Writing about this has been on my mind because that’s how I process information best. But writing about this means that I have to accept a cold, hard fact: A malignant mass has been found in my Sweetie’s colon.
He had his first colonoscopy last week and the growth was discovered then. A hungry, healthy man walked into the doctor’s office with his wife and an overwhelmed, bewildered couple walked out two hours later. A biopsy was performed and the results came back confirming the malignancy yesterday. So indeed, it is a fact that, at least for the time being, Scott has cancer.
The stage and scope of the disease will be determined by the results of a CT scan scheduled for the 31st. Many scary questions will be answered on the following day when we have a consultation appointment scheduled with the gastroenterologist. That’s the day we’ll learn what we’re really up against here, including the state of the cancer (has it grown into the colon wall/spread elsewhere?) and next steps.

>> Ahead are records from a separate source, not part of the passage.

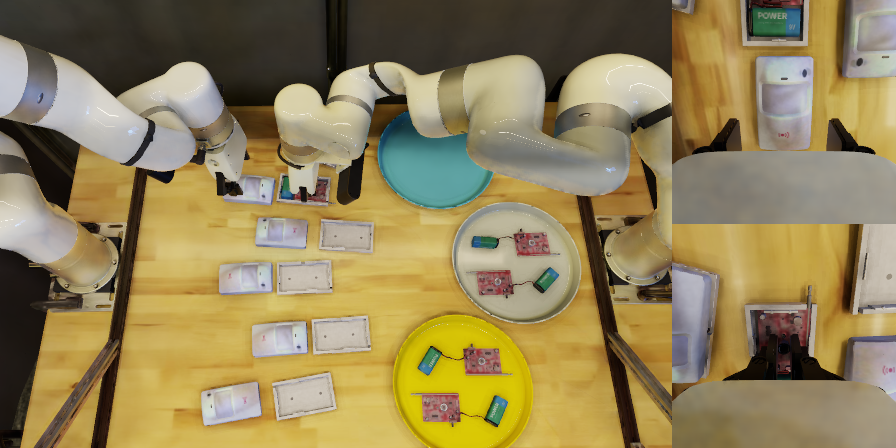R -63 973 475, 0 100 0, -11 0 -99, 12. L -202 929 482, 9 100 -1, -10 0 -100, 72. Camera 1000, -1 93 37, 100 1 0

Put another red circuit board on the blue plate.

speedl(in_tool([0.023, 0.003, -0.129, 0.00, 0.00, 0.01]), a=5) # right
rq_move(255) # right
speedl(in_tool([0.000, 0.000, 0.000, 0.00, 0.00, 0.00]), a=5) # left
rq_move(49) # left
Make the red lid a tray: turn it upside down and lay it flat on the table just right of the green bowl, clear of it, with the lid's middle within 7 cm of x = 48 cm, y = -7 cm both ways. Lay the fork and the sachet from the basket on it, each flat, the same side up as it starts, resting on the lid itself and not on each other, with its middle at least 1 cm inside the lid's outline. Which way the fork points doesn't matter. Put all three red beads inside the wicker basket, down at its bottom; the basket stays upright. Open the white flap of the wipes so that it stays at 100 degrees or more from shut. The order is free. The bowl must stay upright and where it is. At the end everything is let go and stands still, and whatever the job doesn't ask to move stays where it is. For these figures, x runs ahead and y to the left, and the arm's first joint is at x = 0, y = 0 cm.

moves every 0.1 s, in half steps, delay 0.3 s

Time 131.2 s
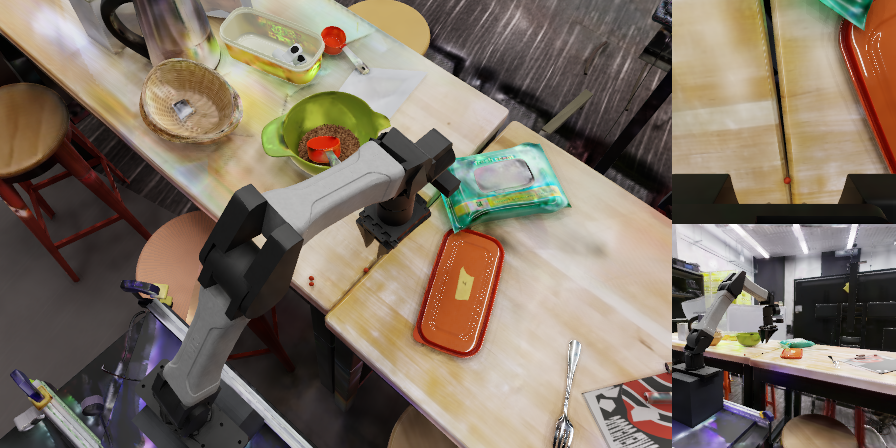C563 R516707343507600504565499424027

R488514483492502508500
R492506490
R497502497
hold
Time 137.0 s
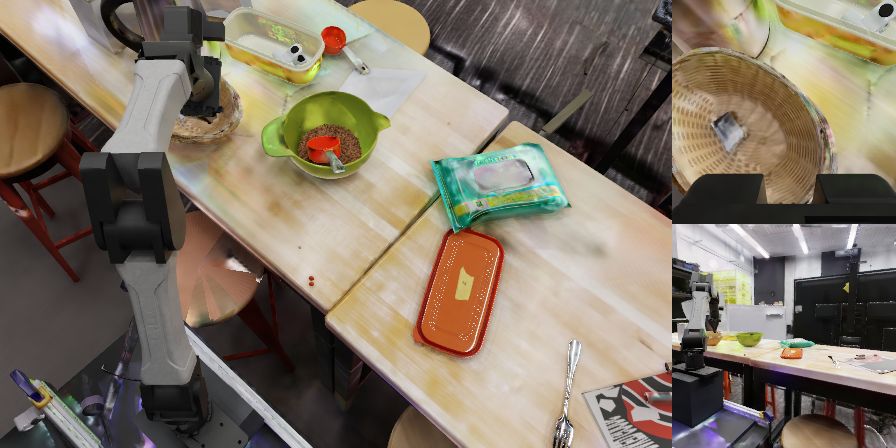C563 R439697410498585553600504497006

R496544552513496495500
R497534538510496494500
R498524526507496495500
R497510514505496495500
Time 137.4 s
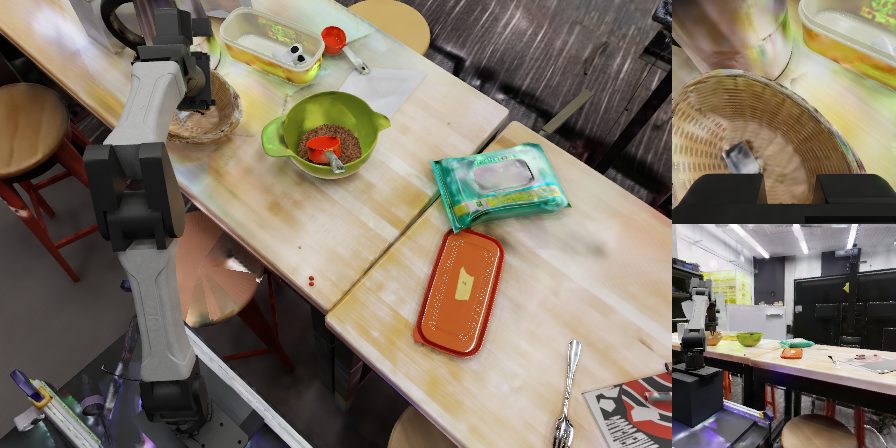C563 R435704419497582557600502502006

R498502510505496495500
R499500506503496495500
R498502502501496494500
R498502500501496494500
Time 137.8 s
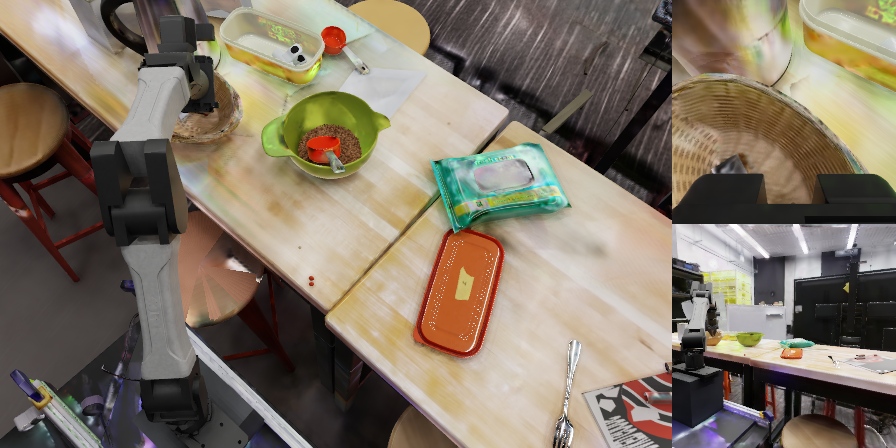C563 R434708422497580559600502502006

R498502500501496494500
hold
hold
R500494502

We are gobsmacked, to say the least. And frightened. And sad. And distracted. And confused. And angry. We feel as if we’ve been punched in the stomach, in our minds, spirits and bodies. The time between now and next Thursday afternoon is going to feel like an eternity. And as gut-wrenching as this waiting period is going to be, we fear what we may hear. We want to know and don’t want to know simultaneously. It’s agonizing.

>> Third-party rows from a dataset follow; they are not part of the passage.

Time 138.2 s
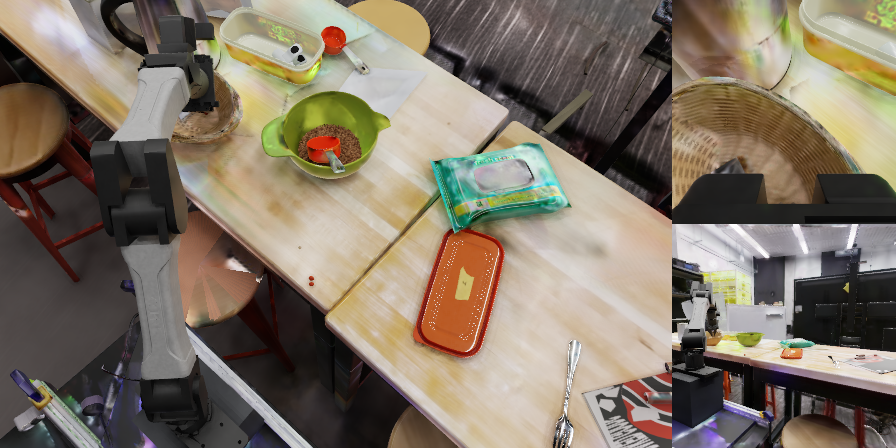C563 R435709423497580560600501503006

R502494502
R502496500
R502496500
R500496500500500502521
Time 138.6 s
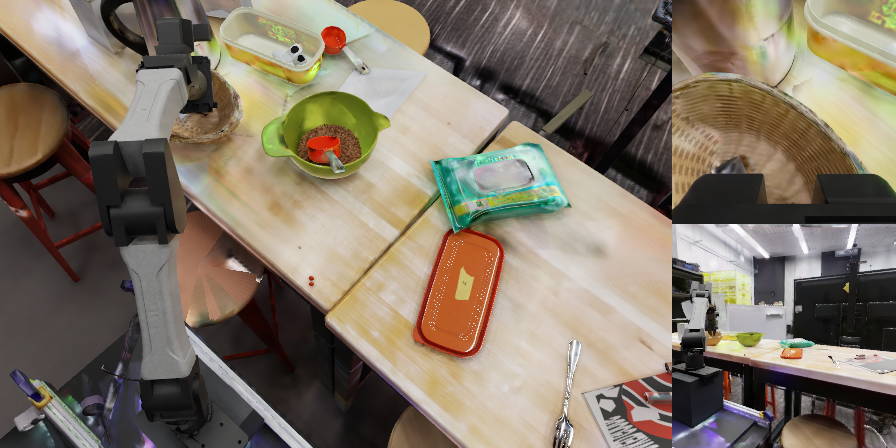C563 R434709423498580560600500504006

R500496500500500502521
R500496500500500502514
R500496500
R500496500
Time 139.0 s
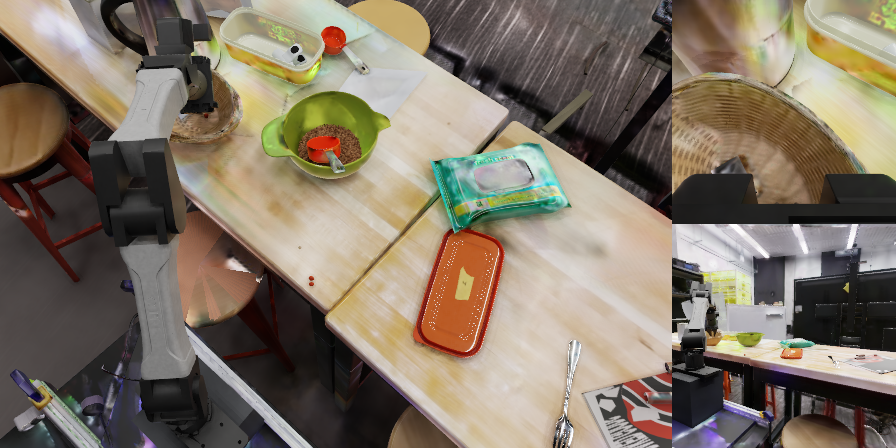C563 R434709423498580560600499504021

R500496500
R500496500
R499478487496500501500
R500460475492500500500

I’m worried about Scott. Scott’s worried about me. How are we feeling about/coping with/bearing all this at any given time? We, of course, are trying to stay calm and think positively for each other as well as for ourselves. We’re trying to keep our minds and hearts focused on the “what is” rather than let them spiral forward into even more scary scenarios. But I have to tell you, it’s no easy task. Lots of breathing, meditation and comforting hugs are happening around here (yes, more than usual…). As much as we’ve been through in our 26+ years together, this past week has been far and away the most challenging and heartbreaking.
We’ve already told a select few about what’s been going on. And now I feel I can broach the subject, reluctantly, with the rest of you. It’s not that it’s any kind of secret but it was really hard to talk about. The support we’ve garnered these recent days has been staggering; the good wishes and prayers deeply appreciated.
Our strategy to weather this storm is to cling to one another, depend upon one another and never hesitate to share our feelings with one another, however sad or frightened. We will arm ourselves with as much information as we can gather and give ourselves permission to feel overwhelmed – or positive – as needed. It’s the only way we know how to get through things – and it’s always worked for us in the past. So don’t knock a good thing, right?
I recently heard from my mother-in-law Sharon, herself a three-time cancer warrior, say that the moment you are diagnosed, you are officially a cancer survivor. That sentiment right there is where we’re hanging our hat.